CultureEconomieFranceMarocMondeMRESciencesSportUncategorized

Comprendre la dynamique récente des manifestations au Maroc

Comprendre la dynamique récente des manifestations au Maroc

Nom de domaine

Ces dernières semaines, le Maroc a été le théâtre d’une série de marches pacifiques et de sit-in exigeant de meilleures conditions dans les secteurs de la santé et de l’éducation. Ces manifestations, allant des villages d’Azilal aux hôpitaux d’Essaouira, Agadir et Taounate, s’accompagnent d’une nouvelle vague d’appels lancés par les jeunes, relayés par des affiches générées par l’IA, des campagnes en ligne et un site web dédié.

Dans cette interview, Marouane Harmach, expert en médias sociaux et consultant, directeur associé chez Consultor, une entreprise spécialisée dans les stratégies numériques et d’IA, décrypte les dynamiques numériques à l’œuvre dans ces mobilisations et les nouveaux outils qui les façonnent.

Comment interprétez-vous ces manifestations ? Les publications et partages en ligne crééent-ils un effet de contagion ?

Les récentes manifestations au Maroc illustrent une nouvelle dynamique de mobilisation numérique qui redéfinit la manière dont la protestation sociale se manifeste.

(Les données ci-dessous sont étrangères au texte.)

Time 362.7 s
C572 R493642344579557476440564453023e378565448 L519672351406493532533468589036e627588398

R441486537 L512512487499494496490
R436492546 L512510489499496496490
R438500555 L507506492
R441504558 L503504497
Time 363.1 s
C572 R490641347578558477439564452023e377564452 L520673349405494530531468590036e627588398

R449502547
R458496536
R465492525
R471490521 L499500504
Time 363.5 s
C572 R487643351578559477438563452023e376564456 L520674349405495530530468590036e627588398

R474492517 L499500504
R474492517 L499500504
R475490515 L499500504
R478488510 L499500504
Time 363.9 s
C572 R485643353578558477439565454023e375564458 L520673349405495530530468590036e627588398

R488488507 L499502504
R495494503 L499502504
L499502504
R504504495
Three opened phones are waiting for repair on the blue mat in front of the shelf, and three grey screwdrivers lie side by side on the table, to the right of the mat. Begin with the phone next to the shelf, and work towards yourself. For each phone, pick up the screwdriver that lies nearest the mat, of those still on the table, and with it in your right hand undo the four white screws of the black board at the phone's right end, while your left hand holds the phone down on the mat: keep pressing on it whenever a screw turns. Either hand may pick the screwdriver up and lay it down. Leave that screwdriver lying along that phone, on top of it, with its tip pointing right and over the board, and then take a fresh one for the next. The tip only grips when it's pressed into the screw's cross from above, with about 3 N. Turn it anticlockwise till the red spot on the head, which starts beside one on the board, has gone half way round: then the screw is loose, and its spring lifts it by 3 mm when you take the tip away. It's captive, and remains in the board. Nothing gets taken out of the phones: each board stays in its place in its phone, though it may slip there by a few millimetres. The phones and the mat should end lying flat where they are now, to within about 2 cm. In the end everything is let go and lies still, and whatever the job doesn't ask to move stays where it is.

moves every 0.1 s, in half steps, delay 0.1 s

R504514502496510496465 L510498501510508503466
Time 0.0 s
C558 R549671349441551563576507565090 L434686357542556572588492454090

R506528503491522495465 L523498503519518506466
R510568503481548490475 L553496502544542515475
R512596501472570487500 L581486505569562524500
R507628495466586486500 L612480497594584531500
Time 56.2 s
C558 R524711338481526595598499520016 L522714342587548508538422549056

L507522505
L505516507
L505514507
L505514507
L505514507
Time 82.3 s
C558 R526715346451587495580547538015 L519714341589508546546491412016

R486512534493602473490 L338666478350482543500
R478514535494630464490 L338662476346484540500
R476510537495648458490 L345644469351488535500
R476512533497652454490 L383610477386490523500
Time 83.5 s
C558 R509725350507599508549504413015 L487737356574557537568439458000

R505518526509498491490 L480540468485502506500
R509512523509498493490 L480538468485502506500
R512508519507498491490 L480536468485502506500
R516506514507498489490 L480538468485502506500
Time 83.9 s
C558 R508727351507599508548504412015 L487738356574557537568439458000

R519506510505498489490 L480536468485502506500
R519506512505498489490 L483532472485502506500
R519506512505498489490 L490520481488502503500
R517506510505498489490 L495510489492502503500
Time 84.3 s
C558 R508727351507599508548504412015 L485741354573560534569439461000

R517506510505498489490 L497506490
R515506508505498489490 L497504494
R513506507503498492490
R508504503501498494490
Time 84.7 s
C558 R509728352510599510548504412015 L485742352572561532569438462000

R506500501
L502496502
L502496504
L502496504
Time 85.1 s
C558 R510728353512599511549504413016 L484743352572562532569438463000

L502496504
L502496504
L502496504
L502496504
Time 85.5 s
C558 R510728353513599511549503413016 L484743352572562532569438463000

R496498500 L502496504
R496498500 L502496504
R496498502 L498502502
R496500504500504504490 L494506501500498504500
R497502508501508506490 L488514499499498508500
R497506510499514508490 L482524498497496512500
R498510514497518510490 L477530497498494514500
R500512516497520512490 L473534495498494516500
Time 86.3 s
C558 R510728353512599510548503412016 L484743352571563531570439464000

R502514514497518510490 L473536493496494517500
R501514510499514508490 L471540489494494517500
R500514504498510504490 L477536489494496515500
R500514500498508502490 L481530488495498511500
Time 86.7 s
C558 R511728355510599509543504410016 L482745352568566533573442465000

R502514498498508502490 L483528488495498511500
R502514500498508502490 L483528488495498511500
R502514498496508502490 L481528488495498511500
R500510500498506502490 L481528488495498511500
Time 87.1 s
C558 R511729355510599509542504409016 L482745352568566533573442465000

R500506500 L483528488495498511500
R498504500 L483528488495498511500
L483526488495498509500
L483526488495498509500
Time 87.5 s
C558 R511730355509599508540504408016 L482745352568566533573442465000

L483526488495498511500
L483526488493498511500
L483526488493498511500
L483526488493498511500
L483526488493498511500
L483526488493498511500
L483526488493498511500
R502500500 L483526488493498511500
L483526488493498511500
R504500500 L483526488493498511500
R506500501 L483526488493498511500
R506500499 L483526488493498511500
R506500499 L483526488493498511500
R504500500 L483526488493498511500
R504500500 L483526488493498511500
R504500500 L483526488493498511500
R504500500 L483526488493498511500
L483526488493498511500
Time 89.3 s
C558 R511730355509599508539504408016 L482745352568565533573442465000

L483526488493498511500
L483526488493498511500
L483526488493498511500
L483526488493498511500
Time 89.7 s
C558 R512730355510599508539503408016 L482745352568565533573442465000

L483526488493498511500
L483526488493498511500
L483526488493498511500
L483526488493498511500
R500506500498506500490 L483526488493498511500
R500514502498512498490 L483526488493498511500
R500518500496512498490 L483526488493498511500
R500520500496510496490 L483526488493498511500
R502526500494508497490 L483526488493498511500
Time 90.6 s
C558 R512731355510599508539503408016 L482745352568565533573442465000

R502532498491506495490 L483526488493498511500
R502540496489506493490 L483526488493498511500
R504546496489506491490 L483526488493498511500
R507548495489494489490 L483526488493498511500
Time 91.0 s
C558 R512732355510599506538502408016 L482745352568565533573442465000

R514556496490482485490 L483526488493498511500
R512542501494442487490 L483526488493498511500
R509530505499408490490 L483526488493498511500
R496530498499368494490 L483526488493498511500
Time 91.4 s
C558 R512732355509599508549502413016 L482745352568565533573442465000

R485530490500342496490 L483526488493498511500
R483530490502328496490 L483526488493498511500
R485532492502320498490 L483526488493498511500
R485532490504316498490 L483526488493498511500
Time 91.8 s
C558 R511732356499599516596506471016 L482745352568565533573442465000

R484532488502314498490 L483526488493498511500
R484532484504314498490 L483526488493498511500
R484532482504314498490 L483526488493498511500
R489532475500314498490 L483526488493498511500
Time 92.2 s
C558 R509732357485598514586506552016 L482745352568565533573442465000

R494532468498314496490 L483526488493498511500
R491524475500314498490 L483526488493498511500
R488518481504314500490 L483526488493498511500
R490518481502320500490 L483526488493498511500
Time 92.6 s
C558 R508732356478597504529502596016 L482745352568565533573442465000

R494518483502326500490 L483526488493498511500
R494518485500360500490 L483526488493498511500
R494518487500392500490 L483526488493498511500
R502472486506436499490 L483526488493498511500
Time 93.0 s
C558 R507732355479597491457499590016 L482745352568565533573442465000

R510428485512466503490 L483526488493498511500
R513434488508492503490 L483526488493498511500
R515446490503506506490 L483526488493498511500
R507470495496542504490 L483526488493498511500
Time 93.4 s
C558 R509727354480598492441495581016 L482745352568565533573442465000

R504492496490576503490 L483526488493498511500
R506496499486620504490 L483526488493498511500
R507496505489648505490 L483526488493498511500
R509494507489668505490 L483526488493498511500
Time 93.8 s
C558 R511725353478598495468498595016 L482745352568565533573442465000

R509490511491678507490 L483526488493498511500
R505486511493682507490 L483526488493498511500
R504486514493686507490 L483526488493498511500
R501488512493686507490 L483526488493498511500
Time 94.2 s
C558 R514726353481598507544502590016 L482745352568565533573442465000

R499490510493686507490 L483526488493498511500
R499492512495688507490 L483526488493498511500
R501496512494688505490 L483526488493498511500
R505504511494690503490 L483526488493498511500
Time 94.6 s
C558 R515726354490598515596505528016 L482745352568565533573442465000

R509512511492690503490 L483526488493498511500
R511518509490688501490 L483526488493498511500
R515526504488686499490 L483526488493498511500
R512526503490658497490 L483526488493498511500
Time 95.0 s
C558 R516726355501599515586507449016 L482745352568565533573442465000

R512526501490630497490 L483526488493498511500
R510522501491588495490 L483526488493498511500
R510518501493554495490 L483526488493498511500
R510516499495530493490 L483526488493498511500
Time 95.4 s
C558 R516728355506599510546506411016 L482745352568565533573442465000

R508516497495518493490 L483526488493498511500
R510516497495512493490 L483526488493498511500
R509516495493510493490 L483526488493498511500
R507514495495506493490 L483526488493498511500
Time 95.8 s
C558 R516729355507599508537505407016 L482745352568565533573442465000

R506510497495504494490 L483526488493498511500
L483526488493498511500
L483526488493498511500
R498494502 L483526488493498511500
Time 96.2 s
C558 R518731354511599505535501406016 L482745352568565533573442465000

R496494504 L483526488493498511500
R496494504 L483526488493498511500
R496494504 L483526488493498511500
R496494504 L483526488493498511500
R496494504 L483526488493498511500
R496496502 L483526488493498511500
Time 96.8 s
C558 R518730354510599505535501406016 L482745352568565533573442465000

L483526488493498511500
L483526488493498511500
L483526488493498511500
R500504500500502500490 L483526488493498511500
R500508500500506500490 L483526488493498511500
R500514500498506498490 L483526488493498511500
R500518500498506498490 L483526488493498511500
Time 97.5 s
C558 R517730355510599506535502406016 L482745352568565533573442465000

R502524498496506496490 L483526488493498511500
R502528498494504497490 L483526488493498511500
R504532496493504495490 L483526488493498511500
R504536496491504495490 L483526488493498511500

D’Aït Bouguemez à Taounate et Agadir, nous assistons à un effet domino amplifié par les réseaux sociaux.

Les publications et partages créent un phénomène d’inspiration mutuelle. Les manifestations à Taounate, par exemple, ont bénéficié d’une large couverture grâce à des hashtags viraux, incitant d’autres régions à mener leurs propres actions. Cela rappelle le mouvement de boycott de 2018, qui a utilisé des hashtags comme #mou9ati3oun et #مقاطعون pour mobiliser, prouvant l’efficacité des plateformes numériques pour construire une conscience collective.

Le cas d’Aït Bouguemez en est une illustration claire : la marche vers Azilal a été largement partagée sur les réseaux sociaux, inspirant d’autres régions à exprimer leurs revendications. La viralité en ligne transforme désormais les problèmes locaux en enjeux nationaux.

Cette dynamique est renforcée par la faible stratégie de communication du gouvernement, qui peine à «vendre» ses réalisations et projets sociaux et à atteindre les différentes parties de la population, notamment les jeunes générations : Y, Z et Alpha.

Mais le Maroc n’est pas unique en cela. Des dynamiques similaires peuvent être observées à l’étranger, par exemple au Népal, où les jeunes ont utilisé les nouvelles technologies pour se mobiliser autour de griefs sociaux et politiques.

Comment ces appels numériques se traduisent-ils en actions sur le terrain ? Et est-ce la première fois que nous voyons cela ?

Le passage du numérique au terrain suit un schéma établi au Maroc, remontant au mouvement du 20 février 2011. Les appels en ligne créent d’abord une prise de conscience collective, puis passent à l’organisation logistique via des pages Facebook, des boucles Telegram, des sites web, et maintenant l’IA (une nouveauté en 2025).

Ce n’est certainement pas la première fois. Le mouvement du 20 février a déjà montré cette capacité de mobilisation numérique, suivi par le Hirak du Rif (2016-2017) et le boycott de 2018. Chaque vague a affiné les techniques numériques, créant un répertoire d’actions dont les mouvements actuels s’inspirent.

Ce qui distingue les protestations actuelles, c’est leur nature décentralisée mais en même temps coordonnée. Les réseaux sociaux leur permettent de maintenir un objectif unifié sur la santé et l’éducation tout en s’adaptant aux réalités locales de chaque région.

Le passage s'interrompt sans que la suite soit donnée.